Author of Dictionary of the Great Andamanese Language. English-Great Andamanese- Hindi (2011) and A Grammar of
the Great Andamanese Language: An Ethnolinguistic Study Prof. Abbi has been invited as a visiting professor and researcher at prestigious institutions in the USA, Europe, Canada, and Australia. She served long as an expert from UNESCO on issues concerning languages.

Writes Abbi in the Preface of the book : ‘This is a collection of folktales and songs of the Great Andamanese. The
moribund language of the only surviving pre-Neolithic tribe, the remnants of the first migration out of Africa 70,000
years ago.

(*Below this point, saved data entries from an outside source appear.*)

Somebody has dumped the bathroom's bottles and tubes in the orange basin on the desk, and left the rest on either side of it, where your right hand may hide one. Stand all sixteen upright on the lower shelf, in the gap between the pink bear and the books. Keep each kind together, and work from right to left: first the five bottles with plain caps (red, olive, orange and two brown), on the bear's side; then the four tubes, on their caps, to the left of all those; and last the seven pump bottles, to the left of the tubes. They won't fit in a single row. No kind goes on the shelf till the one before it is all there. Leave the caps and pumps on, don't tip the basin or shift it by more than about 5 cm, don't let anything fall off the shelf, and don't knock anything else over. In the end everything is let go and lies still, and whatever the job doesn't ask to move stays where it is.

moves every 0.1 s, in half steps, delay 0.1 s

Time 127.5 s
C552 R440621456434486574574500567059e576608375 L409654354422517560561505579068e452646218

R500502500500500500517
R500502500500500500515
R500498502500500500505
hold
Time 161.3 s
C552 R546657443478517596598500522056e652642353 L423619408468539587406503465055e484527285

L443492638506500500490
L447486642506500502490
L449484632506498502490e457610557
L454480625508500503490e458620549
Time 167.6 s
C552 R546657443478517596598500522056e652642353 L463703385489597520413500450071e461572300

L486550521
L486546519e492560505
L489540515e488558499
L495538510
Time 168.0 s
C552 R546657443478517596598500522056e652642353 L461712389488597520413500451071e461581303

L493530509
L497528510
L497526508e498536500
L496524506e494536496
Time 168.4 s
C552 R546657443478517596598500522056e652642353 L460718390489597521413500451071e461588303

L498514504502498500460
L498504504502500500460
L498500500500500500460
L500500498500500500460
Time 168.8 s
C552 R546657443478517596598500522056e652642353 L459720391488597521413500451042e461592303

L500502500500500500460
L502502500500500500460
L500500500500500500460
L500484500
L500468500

When I visited the island in 2005, the surviving eight speakers informed us that due to loss of fluency in the
language, the narrative power in any of the two languages that they used was already lost.’

None of the speakers was proficient enough to tell any tales, either in Great Andamanese or in Andamanese Hindi-the former was already on the brink of extinction, while the latter was a pidgin with broken linguistic structures. It was the most daunting and challenging task to extract stories from a tribe that had heard no stories in the last 40-50 years.’ Therefore, these stories and songs represent the first-ever collection rendered to the compiler by the Great Andamanese people.

Also, the compilation comes with audio and video recordings of the stories and songs to retain the originality and orality of the narratives. With the extinction of storytellers and singers, this is the only collection of 10 rare stories and 46 rare songs in the native language.

With her personal interest developing in tribal languages, she somewhere in her journey realised how these languages
were actually endangered because of a lack of institutional support. In 2000, she convinced the director of Max Planck Institute of Evolutionary Anthropology, Germany, to fund a pilot survey of Andaman. The results were positive enough
for Abbi to secure funding from the University of London and thus began her comprehensive work on the Great Andamanese language in 2005.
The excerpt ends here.